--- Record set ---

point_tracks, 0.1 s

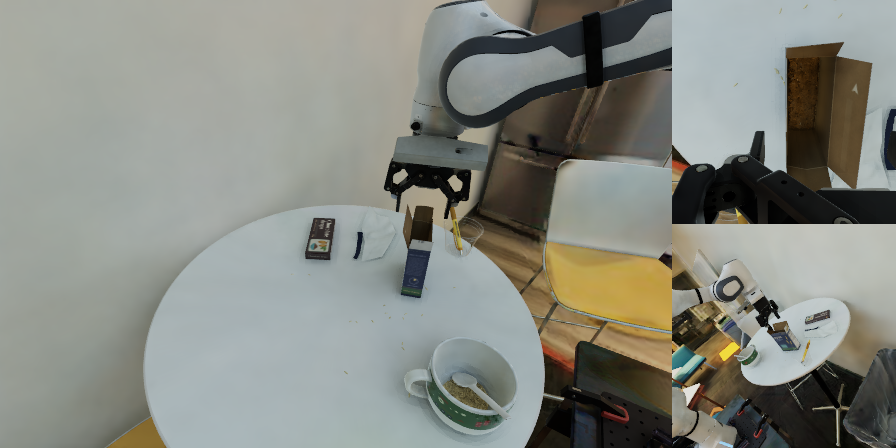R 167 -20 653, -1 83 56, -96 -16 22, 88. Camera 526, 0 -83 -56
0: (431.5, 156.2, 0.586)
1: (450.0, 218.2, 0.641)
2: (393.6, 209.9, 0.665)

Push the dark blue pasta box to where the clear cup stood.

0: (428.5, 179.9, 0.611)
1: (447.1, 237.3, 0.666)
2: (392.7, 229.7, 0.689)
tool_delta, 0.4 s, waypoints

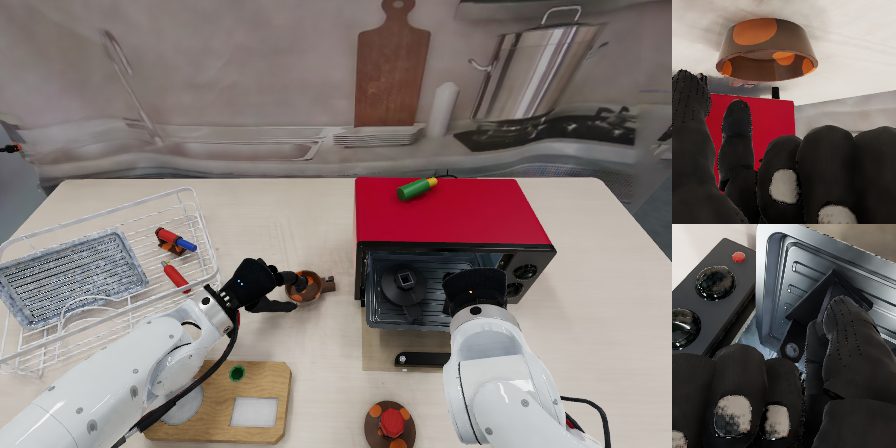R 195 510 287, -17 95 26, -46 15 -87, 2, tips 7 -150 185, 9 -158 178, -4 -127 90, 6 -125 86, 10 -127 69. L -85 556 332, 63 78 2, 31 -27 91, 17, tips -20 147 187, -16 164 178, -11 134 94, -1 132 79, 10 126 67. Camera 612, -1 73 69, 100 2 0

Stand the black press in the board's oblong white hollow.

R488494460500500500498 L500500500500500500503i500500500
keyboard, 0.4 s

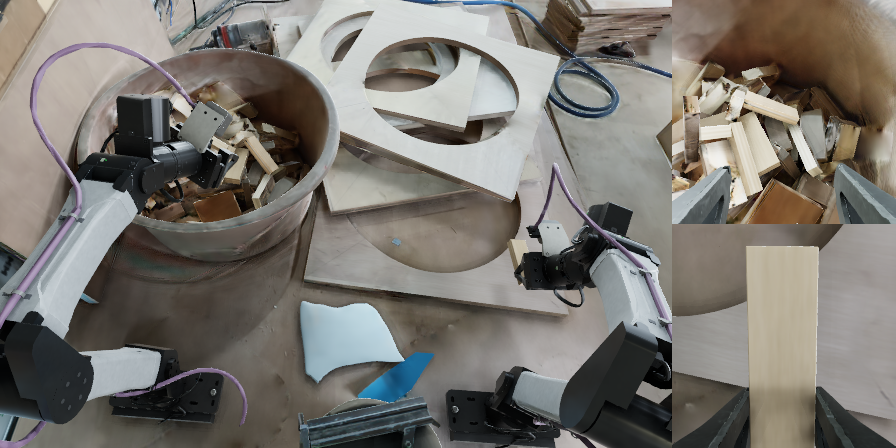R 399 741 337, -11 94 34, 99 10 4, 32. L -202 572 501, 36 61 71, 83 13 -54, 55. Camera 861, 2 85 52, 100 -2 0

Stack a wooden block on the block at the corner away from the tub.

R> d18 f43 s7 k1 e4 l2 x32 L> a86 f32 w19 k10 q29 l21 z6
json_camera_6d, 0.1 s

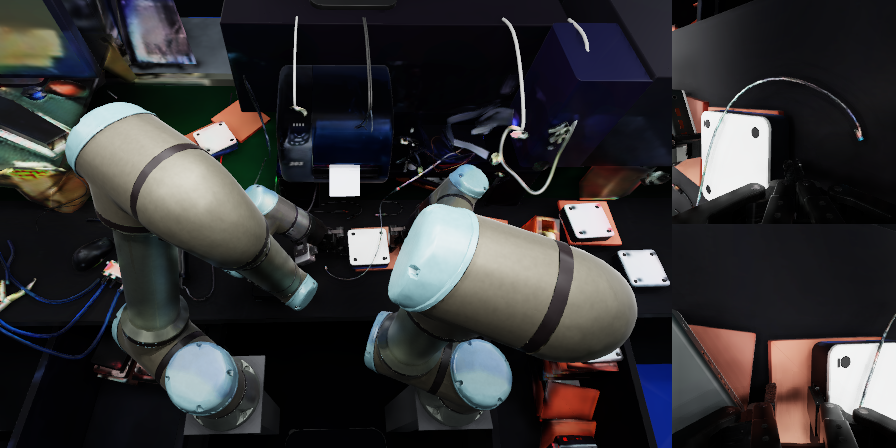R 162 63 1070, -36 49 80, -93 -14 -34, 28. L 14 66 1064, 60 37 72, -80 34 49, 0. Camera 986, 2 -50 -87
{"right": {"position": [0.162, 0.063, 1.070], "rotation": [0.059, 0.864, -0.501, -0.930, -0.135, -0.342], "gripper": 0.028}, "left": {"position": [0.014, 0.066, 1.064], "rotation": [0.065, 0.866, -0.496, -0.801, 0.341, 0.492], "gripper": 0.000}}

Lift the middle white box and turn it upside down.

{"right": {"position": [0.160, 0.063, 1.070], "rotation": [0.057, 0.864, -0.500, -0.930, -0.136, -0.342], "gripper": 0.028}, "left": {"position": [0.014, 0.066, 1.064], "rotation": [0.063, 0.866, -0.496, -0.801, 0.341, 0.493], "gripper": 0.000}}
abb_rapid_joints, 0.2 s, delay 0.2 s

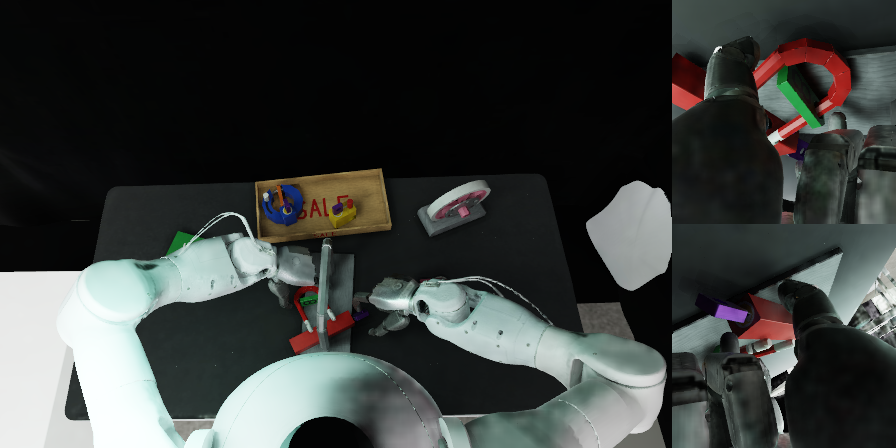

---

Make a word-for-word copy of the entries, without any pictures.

point_tracks, 0.1 s

R 167 -20 653, -1 83 56, -96 -16 22, 88. Camera 526, 0 -83 -56
0: (431.5, 156.2, 0.586)
1: (450.0, 218.2, 0.641)
2: (393.6, 209.9, 0.665)

Push the dark blue pasta box to where the clear cup stood.

0: (428.5, 179.9, 0.611)
1: (447.1, 237.3, 0.666)
2: (392.7, 229.7, 0.689)
tool_delta, 0.4 s, waypoints

R 195 510 287, -17 95 26, -46 15 -87, 2, tips 7 -150 185, 9 -158 178, -4 -127 90, 6 -125 86, 10 -127 69. L -85 556 332, 63 78 2, 31 -27 91, 17, tips -20 147 187, -16 164 178, -11 134 94, -1 132 79, 10 126 67. Camera 612, -1 73 69, 100 2 0

Stand the black press in the board's oblong white hollow.

R488494460500500500498 L500500500500500500503i500500500
keyboard, 0.4 s

R 399 741 337, -11 94 34, 99 10 4, 32. L -202 572 501, 36 61 71, 83 13 -54, 55. Camera 861, 2 85 52, 100 -2 0

Stack a wooden block on the block at the corner away from the tub.

R> d18 f43 s7 k1 e4 l2 x32 L> a86 f32 w19 k10 q29 l21 z6
json_camera_6d, 0.1 s

R 162 63 1070, -36 49 80, -93 -14 -34, 28. L 14 66 1064, 60 37 72, -80 34 49, 0. Camera 986, 2 -50 -87
{"right": {"position": [0.162, 0.063, 1.070], "rotation": [0.059, 0.864, -0.501, -0.930, -0.135, -0.342], "gripper": 0.028}, "left": {"position": [0.014, 0.066, 1.064], "rotation": [0.065, 0.866, -0.496, -0.801, 0.341, 0.492], "gripper": 0.000}}

Lift the middle white box and turn it upside down.

{"right": {"position": [0.160, 0.063, 1.070], "rotation": [0.057, 0.864, -0.500, -0.930, -0.136, -0.342], "gripper": 0.028}, "left": {"position": [0.014, 0.066, 1.064], "rotation": [0.063, 0.866, -0.496, -0.801, 0.341, 0.493], "gripper": 0.000}}
abb_rapid_joints, 0.2 s, delay 0.2 s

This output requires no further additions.